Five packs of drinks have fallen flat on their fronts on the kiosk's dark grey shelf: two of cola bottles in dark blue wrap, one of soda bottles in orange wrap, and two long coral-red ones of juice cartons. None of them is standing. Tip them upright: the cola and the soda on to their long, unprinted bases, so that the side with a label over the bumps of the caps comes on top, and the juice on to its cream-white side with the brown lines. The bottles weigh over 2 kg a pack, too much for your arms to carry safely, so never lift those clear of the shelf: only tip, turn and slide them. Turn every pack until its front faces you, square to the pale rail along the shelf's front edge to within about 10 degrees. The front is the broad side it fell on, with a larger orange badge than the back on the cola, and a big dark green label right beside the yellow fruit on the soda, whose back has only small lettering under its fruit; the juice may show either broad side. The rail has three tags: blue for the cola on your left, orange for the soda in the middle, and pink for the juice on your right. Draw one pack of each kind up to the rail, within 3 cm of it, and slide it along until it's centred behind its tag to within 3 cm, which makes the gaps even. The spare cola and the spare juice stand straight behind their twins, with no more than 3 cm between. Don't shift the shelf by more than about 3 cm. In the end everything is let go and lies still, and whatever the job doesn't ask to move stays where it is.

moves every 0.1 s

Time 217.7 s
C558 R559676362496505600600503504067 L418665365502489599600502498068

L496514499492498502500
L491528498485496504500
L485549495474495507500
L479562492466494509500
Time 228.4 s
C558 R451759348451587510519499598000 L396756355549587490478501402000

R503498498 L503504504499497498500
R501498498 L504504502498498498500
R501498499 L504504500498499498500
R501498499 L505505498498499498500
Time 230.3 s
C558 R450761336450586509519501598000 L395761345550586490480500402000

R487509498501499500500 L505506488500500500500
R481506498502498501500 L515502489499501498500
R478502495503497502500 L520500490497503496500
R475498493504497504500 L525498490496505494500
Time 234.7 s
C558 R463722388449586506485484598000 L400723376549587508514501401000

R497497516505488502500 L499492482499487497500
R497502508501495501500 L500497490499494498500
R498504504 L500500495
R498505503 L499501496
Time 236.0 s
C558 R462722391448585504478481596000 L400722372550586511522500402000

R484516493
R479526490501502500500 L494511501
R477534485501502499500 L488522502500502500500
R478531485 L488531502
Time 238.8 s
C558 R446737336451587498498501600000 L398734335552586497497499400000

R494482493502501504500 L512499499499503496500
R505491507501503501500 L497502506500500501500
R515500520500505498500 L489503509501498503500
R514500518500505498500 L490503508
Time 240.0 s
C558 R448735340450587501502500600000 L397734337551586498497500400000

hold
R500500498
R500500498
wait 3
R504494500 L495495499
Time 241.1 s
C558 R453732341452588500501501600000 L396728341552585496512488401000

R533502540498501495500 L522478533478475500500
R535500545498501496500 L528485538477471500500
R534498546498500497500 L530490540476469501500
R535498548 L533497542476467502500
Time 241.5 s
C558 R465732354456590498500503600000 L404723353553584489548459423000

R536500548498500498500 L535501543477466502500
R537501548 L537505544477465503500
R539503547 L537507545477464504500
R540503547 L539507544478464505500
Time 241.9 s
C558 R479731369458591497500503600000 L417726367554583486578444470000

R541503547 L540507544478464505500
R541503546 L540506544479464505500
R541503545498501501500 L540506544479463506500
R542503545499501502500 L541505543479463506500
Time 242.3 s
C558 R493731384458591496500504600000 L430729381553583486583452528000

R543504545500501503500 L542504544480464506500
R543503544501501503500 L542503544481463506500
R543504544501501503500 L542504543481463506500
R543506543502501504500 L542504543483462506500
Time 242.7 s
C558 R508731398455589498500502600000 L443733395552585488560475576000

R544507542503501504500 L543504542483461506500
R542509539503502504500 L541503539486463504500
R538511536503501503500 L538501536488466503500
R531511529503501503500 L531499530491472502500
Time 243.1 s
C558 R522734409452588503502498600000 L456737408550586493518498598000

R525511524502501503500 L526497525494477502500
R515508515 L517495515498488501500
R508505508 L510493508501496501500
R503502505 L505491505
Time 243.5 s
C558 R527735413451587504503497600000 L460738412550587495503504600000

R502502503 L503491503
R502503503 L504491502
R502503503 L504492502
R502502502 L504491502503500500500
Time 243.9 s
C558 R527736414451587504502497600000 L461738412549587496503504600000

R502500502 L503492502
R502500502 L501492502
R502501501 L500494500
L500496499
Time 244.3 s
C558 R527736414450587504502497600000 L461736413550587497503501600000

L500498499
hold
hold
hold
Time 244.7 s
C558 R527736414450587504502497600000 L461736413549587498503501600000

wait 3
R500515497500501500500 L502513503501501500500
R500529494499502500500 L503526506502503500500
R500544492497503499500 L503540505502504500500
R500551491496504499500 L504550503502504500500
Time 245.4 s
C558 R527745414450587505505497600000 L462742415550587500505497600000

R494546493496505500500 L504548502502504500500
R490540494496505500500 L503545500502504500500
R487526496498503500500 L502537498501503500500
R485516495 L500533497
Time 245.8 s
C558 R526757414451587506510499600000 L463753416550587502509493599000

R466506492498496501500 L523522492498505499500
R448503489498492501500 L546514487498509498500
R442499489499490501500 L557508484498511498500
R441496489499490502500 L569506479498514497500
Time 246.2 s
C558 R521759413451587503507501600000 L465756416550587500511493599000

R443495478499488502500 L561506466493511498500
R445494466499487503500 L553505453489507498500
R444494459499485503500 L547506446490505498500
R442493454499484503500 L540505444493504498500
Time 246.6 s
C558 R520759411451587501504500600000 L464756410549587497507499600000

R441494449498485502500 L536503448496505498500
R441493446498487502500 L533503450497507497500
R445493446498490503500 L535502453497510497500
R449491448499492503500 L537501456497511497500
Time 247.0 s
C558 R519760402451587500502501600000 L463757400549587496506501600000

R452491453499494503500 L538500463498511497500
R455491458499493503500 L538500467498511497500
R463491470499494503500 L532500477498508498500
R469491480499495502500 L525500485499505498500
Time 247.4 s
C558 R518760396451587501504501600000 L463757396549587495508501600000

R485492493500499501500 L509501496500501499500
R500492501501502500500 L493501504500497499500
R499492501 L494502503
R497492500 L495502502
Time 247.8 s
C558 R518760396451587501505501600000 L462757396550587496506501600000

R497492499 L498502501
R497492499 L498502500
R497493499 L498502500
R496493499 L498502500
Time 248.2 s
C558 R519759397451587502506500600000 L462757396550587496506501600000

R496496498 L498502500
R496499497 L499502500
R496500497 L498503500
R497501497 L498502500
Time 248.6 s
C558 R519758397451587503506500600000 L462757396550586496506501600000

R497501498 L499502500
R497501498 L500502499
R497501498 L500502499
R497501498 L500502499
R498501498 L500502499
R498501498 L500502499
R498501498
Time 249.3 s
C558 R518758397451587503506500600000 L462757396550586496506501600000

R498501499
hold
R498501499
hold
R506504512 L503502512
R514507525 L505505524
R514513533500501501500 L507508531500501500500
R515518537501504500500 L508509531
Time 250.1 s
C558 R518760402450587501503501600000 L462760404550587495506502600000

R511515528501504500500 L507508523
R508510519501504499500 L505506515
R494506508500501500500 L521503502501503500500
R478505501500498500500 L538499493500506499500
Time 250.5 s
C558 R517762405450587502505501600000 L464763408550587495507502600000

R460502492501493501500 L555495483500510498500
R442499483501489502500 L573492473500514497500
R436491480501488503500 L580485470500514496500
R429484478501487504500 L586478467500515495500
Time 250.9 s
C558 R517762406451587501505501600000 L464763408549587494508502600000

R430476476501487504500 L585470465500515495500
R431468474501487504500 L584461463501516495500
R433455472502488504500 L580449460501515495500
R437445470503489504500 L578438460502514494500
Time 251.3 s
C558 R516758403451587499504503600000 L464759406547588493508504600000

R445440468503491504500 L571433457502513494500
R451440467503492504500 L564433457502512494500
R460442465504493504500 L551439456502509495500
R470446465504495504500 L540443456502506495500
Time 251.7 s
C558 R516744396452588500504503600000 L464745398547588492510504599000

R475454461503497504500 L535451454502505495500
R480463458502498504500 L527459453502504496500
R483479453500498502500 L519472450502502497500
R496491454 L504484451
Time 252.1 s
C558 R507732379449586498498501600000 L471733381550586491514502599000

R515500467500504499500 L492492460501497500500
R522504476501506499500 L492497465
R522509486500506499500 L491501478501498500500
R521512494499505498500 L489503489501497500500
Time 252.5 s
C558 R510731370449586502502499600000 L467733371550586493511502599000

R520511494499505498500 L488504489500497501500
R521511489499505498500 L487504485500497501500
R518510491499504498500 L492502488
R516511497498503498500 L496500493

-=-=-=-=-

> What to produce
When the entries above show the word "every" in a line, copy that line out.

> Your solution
Five packs of drinks have fallen flat on their fronts on the kiosk's dark grey shelf: two of cola bottles in dark blue wrap, one of soda bottles in orange wrap, and two long coral-red ones of juice cartons. None of them is standing. Tip them upright: the cola and the soda on to their long, unprinted bases, so that the side with a label over the bumps of the caps comes on top, and the juice on to its cream-white side with the brown lines. The bottles weigh over 2 kg a pack, too much for your arms to carry safely, so never lift those clear of the shelf: only tip, turn and slide them. Turn every pack until its front faces you, square to the pale rail along the shelf's front edge to within about 10 degrees. The front is the broad side it fell on, with a larger orange badge than the back on the cola, and a big dark green label right beside the yellow fruit on the soda, whose back has only small lettering under its fruit; the juice may show either broad side. The rail has three tags: blue for the cola on your left, orange for the soda in the middle, and pink for the juice on your right. Draw one pack of each kind up to the rail, within 3 cm of it, and slide it along until it's centred behind its tag to within 3 cm, which makes the gaps even. The spare cola and the spare juice stand straight behind their twins, with no more than 3 cm between. Don't shift the shelf by more than about 3 cm. In the end everything is let go and lies still, and whatever the job doesn't ask to move stays where it is.
moves every 0.1 s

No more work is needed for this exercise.